Option 1: Install via Homebrew (macOS/Linux)

The easiest way to install all-smi on macOS and Linux is through Homebrew:

brew tap lablup/tap
brew install lablup/tap/all-smi

Option 2: Install from Cargo

Install all-smi through Cargo:

cargo install all-smi

After installation, the binary will be available in your $PATH as all-smi.

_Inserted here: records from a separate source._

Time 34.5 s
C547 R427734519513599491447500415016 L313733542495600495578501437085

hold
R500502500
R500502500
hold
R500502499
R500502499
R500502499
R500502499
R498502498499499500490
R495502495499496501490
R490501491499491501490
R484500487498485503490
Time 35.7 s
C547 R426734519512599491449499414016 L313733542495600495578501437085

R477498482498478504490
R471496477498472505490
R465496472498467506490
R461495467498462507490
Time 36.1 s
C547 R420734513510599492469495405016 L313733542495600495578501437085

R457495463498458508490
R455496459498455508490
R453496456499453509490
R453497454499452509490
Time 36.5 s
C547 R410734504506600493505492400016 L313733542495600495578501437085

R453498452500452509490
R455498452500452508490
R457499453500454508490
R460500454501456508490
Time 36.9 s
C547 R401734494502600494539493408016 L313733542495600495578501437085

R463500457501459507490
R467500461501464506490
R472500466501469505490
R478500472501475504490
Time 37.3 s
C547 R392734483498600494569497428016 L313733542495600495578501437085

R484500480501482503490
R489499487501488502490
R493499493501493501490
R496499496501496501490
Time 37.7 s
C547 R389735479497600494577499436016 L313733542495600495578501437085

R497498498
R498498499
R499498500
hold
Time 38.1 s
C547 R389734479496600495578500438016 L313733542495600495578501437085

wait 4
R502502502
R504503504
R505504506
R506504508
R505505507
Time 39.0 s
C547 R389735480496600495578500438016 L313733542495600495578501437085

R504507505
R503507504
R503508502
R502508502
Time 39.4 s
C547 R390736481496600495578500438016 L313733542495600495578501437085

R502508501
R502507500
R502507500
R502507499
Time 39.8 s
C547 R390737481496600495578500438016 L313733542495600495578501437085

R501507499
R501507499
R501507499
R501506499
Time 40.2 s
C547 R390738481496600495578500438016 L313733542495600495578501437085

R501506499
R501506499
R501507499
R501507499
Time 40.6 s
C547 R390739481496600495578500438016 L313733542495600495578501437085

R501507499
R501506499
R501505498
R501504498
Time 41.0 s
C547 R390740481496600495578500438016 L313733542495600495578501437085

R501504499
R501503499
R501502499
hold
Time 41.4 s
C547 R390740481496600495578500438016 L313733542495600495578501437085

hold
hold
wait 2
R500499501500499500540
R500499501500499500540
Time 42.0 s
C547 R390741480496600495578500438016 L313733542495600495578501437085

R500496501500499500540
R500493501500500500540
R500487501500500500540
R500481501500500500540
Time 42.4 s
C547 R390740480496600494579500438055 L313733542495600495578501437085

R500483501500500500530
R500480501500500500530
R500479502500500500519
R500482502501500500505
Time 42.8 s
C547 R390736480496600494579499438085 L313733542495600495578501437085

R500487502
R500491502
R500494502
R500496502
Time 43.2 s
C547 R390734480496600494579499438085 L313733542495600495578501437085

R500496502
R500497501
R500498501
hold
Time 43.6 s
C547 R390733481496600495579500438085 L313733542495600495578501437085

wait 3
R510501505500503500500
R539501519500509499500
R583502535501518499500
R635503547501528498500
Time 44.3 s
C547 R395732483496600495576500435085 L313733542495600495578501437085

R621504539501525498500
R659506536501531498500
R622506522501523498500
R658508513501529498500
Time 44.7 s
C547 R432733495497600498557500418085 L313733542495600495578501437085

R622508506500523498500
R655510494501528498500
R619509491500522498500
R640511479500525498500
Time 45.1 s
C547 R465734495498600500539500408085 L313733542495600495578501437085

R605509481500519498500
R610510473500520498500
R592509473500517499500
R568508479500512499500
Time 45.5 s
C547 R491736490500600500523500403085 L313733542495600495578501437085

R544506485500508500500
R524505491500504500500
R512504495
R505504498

Option 3: Download Pre-built Binary

Download the latest release from the GitHub releases page:

  1. Go to https://github.com/inureyes/all-smi/releases
  2. Download the appropriate binary for your platform
  3. Extract the archive and place the binary in your $PATH

Option 4: Build from Source

Prerequisites

  • Rust: Version 1.75 or later with Cargo
  • Linux (NVIDIA): CUDA, nvidia-smi command must be available
  • macOS: Requires sudo privileges for powermetrics access
  • Network: For remote monitoring functionality

Building from Source

  1. Clone the repository:

    git clone https://github.com/inureyes/all-smi.git
    cd all-smi
    
  2. Build the project:

    # Build the main application
    cargo build --release
    
    # Build mock server for testing
    cargo build --release --bin all-smi-mock-server --features mock
    
  3. Run tests:

    cargo test
    cargo clippy
    cargo fmt --check
    

Usage

Command Overview

# Show help
all-smi --help

# Local monitoring (requires sudo on macOS)
sudo all-smi view

# Remote monitoring
all-smi view --hosts http://node1:9090 http://node2:9090
all-smi view --hostfile hosts.csv

# API mode
all-smi api --port 9090

Quick Start with Make Commands

For development and testing, you can use the provided Makefile:

# Run local monitoring
make local

# Run remote monitoring with hosts file
make remote

# Start mock server for testing
make mock

# Build release version
make release

# Run tests
make test

View Mode (Interactive Monitoring)

The view mode provides a terminal-based interface with real-time updates.

Local Mode

# Monitor local GPUs (requires sudo on macOS)
sudo all-smi view

# With custom refresh interval
sudo all-smi view --interval 5

Remote Monitoring

Monitor multiple remote systems running in API mode:

# Direct host specification
all-smi view --hosts http://gpu-node1:9090 http://gpu-node2:9090

# Using host file
all-smi view --hostfile hosts.csv --interval 2

Host file format (CSV):

http://gpu-node1:9090
http://gpu-node2:9090
http://gpu-node3:9090

Keyboard Controls

  • Navigation: ←→ (switch tabs), ↑↓ (scroll), PgUp/PgDn (page navigation)
  • Sorting: 'd' (default), 'u' (utilization), 'g' (GPU memory), 'p' (PID), 'm' (memory)
  • Interface: '1'/'h' (help), 'q' (quit), ESC (close help)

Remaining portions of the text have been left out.